Many modern yogis and indeed many teachers practise to improve their yoga and to get recognition. When I started to train teachers in 1998 (must be getting old..) I had learned in India that the quality of a teacher grows proportional to their ability to perform asanas. Already back then my wife Monica summarily disagreed with this proposition. Although at the time I asserted myself by refusing to train students to become teachers who did not have a promising asana practice, I decided to study and compare the developing teaching capabilities of very gifted asana practitioners against those who were less endowed with abilities such as flicking in and out of lotus posture in midair, throwing both legs behind your head in midair, touching your sacrum to the back of your head in scorpion or lifting from sitting into a one-armed handstand or even one-finger handstand (yes, seen that…).

After watching my students for about 1-and-a-half decades grow into teachers and analyzing the data derived I had to finally agree with my wife that a stunning asana practice does not contribute much to making you a great teacher. In fact I now have to go further to say that it appears to be slightly detrimental to developing extraordinary teaching skills. That’s not what I expected but its what I came to realize from watching my students. It appears that the students who are struggling a lot and have difficult bodies with lots of physical obstacles have the greatest statistical likelihood to turn into great teachers. Why would that be the case? Simple! Because most students have difficult bodies and are struggling a lot, too!
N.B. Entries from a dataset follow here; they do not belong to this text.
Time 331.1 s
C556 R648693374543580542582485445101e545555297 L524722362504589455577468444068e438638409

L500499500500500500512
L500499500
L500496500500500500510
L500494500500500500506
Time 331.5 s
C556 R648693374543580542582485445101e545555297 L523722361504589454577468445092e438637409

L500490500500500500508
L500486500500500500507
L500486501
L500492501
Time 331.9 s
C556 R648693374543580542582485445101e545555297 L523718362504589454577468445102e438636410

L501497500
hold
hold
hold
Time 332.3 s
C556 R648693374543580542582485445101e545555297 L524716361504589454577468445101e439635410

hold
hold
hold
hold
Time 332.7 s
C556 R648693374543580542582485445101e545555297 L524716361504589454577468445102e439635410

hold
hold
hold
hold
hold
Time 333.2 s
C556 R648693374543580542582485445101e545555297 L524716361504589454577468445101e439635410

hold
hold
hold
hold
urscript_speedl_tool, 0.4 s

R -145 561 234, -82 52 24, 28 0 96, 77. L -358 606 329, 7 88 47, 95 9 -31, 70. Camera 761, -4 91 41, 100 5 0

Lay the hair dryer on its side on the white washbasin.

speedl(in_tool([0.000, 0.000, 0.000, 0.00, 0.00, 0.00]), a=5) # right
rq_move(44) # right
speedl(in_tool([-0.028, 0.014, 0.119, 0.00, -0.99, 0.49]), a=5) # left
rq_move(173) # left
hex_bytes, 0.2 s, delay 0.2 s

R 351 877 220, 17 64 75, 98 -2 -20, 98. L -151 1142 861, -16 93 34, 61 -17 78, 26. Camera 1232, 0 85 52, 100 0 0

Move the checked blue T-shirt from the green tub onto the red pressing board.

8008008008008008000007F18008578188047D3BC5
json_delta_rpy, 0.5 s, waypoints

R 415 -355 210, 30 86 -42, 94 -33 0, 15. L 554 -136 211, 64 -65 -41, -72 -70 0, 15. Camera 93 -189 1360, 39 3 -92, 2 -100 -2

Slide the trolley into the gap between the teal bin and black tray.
Teachers who had lots of problems themselves can empathize with students because they’ve been there. I give you an example: Let’s say I tell a (appropriate) student to put their leg behind their head. If the student is super-flexible and can put their tibia (shinbone) beneath the TI vertebra my teaching is finished at this point. If however, I have a student that is very stiff in leg-behind-head and I have to take them through a five-year journey comprising of 30 sub-steps to get their leg behind their head, chances are they will be able to replicate this with their own students.
To work through lengthy problems also develops humility in a teacher. It reminds me of the passage in the Mahabharata were Lord Krishna says good-bye to Kunti, the mother of the five Pandava princes. Kunti, one of only twelve people in the entire epos to have recognized him, knows that she will never see him again. She says “I will let you go only when you will send me for the rest of my life one calamity after the other. Because only when I have problems do I think of you.” “So be it’, says Krishna, and leaves.
To make a long story short, I propose to judge a teacher not be their ability to perform the above ‘scintillating contortions’ but according to the following four criteria:
1. dedication to their own practice, extending also to forms of practise beyond postures
2. theoretical knowledge base of the subject and continuing effort to study it
3. communication skills, the ability to transfer the practical and theoretical knowledge to the student and to be understood
4. the capacity to give love to all students indiscriminately
A note to point 2: the theoretical knowledge base of yoga called ‘yoga shastra (scripture)’ is extremely large. While your knowledge will slowly increase, what will increase even more is your knowledge of what you do not know. That is an extremely important point! The most limited teachers are those who do not know what they do not know! Even T. Krishnamacharya when told that he was a guru said he was just a student of yoga.
A note to point 4: there are people who only love themselves, there are people who can extend this to love their family and friends and there are even people who can only love others. On of the reasons why yoga stresses to develop your love for the Divine is that it seems to enable people to transfer this evenly to loving themselves, their friends and people that they do have a troubled relationship with. There will be students that you experience conflicts with. When people in India great each other with folded hands they say “I recognize the Divine within you and because of that I love you, too.” That’s why we use this way of greeting in yoga.